Why this matters
Private GP clinics, dental practices and specialist clinics are increasingly using AI tools. These may include ambient scribes, transcription tools, ChatGPT-style systems, Microsoft Copilot, AI imaging tools, triage bots, admin automation and patient communication platforms.
The issue is not simply whether a clinic uses AI. The issue is whether the clinic can explain how the tool is used, what patient data is involved, what supplier is responsible, what safeguards exist and who remains accountable.

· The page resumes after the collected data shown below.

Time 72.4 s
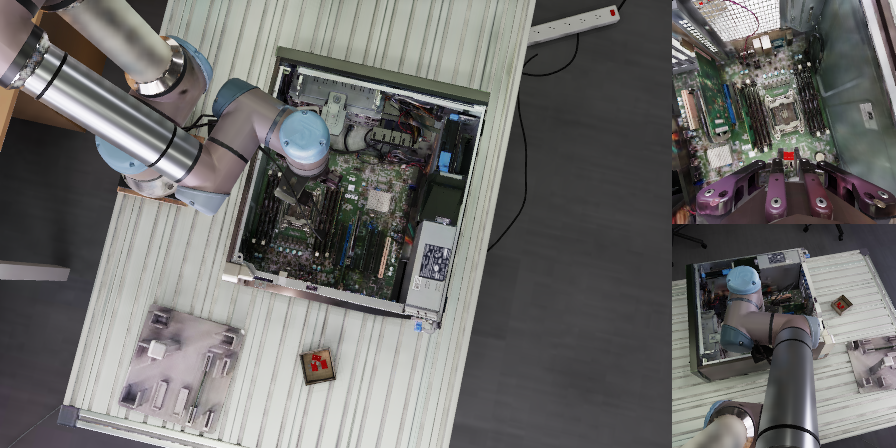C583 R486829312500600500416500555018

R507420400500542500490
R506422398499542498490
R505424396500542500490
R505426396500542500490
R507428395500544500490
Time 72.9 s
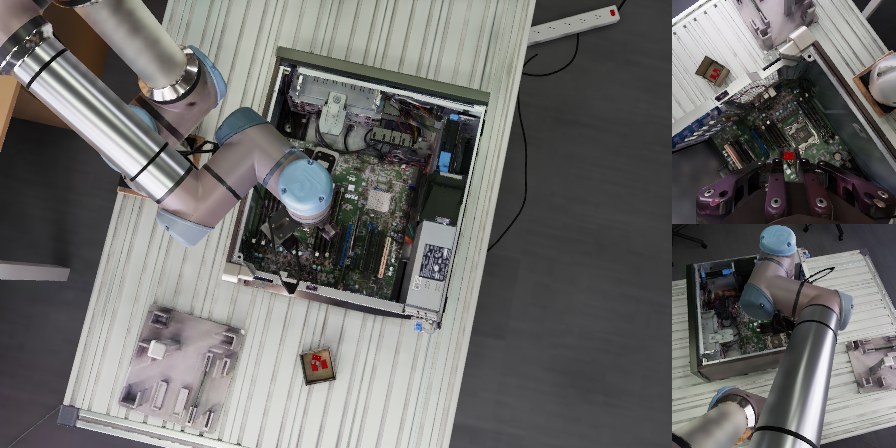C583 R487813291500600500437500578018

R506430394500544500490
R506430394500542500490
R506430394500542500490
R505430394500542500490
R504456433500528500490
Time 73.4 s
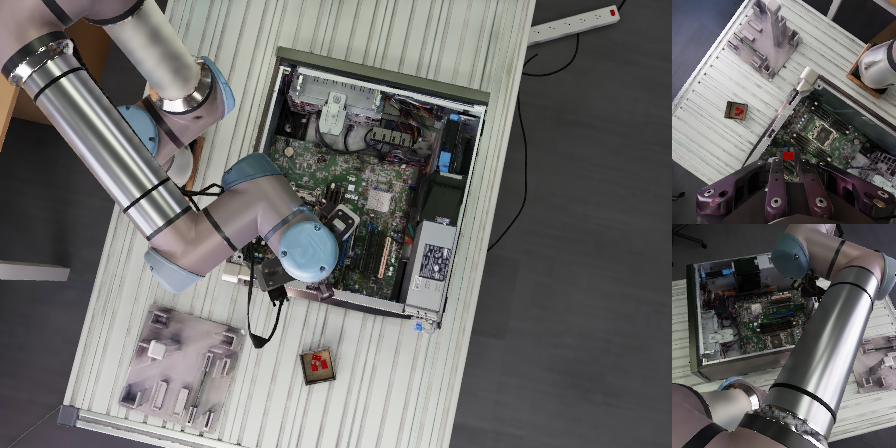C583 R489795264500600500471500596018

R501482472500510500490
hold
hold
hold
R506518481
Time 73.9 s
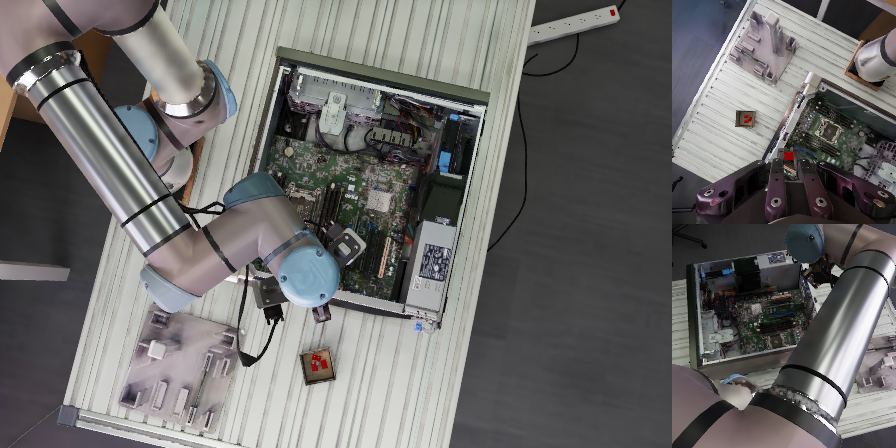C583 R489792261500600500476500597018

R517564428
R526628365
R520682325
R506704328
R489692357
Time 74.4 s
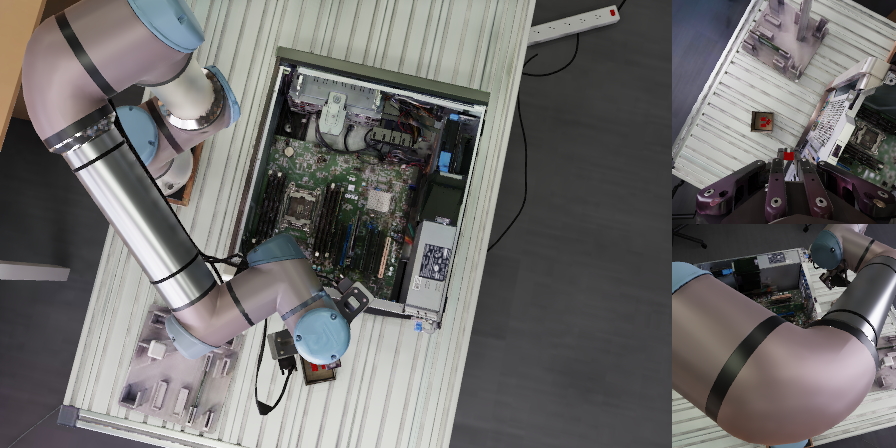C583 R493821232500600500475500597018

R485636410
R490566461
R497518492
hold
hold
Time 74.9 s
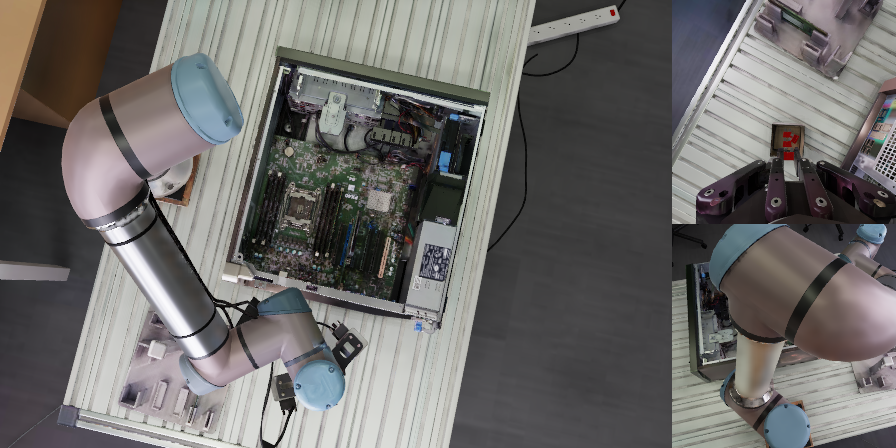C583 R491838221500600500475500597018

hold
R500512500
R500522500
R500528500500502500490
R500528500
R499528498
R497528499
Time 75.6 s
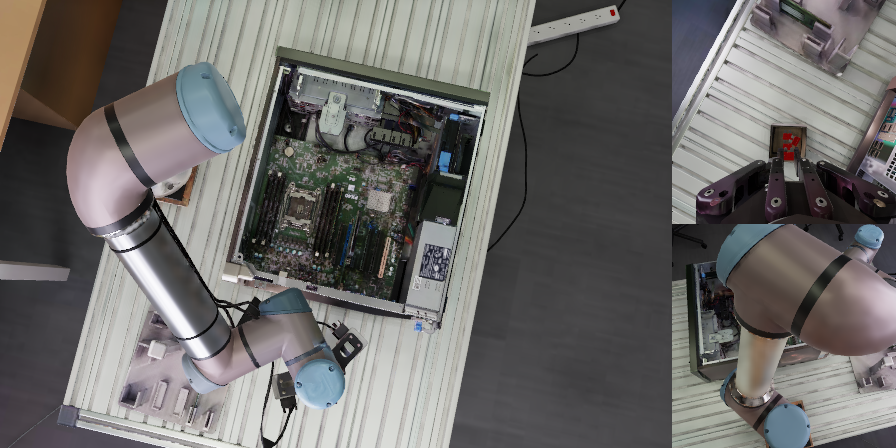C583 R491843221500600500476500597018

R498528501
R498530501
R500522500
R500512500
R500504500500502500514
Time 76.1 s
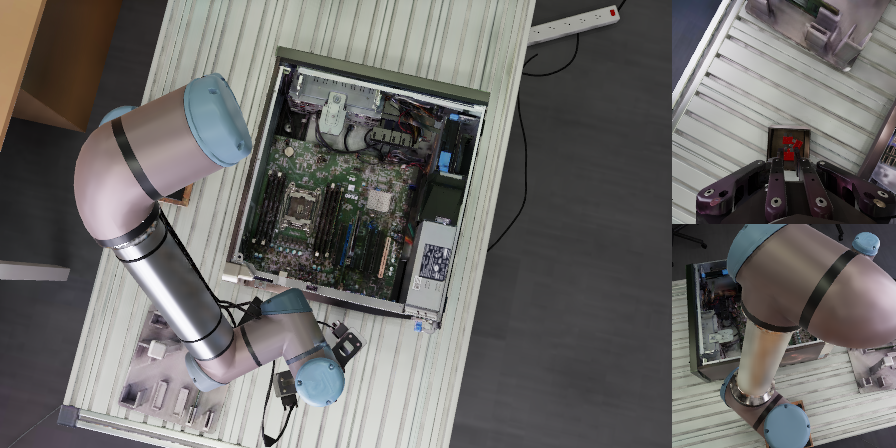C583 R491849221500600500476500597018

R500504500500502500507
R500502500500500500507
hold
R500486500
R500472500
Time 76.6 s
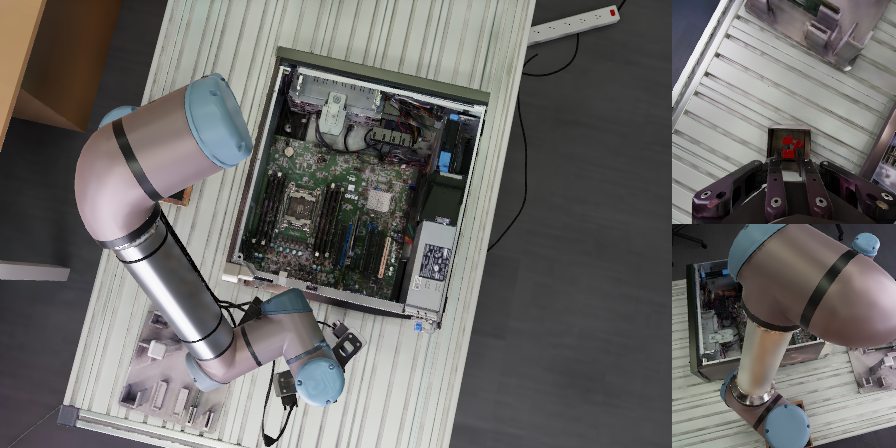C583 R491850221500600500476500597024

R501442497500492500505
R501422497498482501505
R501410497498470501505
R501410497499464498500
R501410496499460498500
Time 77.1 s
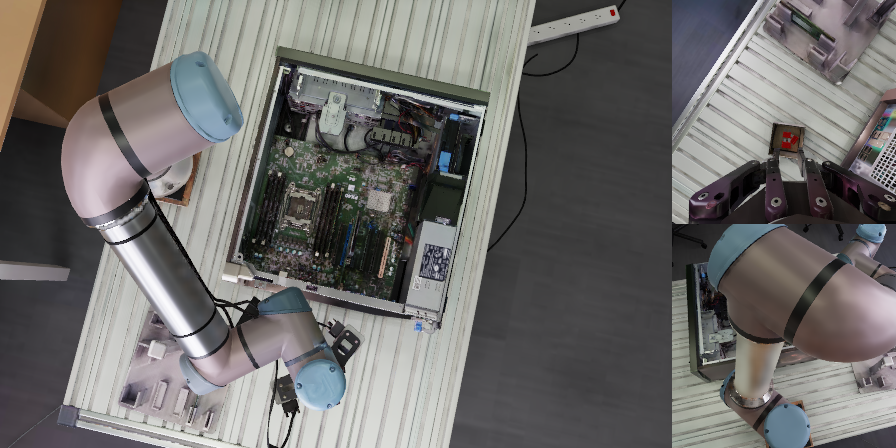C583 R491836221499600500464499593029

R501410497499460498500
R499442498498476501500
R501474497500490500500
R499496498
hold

Where AI may touch your data
Before an appointment
Online forms, triage tools, booking systems and patient messages.
During a consultation
Ambient scribes, transcription tools and note-generation systems.
After a consultation
Referral letters, summaries, coding, billing, follow-up messages and admin workflows.
In specialist services
Imaging, dermatology photos, dental images, fertility records, diagnostics and treatment planning.
What a well-governed clinic should be able to explain
- What AI tools are being used.
- Whether the tool is approved by the clinic.
- What patient data is processed.
- Which supplier processes the data.
- Whether data is stored in the UK, overseas or in cloud services.
- Whether data is used to train or improve AI models.
- How long recordings, transcripts and outputs are kept.
- Whether a clinician checks AI-generated notes or outputs.
- How patients are informed.
- Whether patients can object or ask for an alternative route.
What this guide is not
This guide is general information only. It is not legal advice, clinical advice, a complaint-handling service or a judgment on any individual clinic. Patients with specific concerns should ask the clinic for its privacy notice, DPO or data protection contact, complaints process or relevant professional guidance.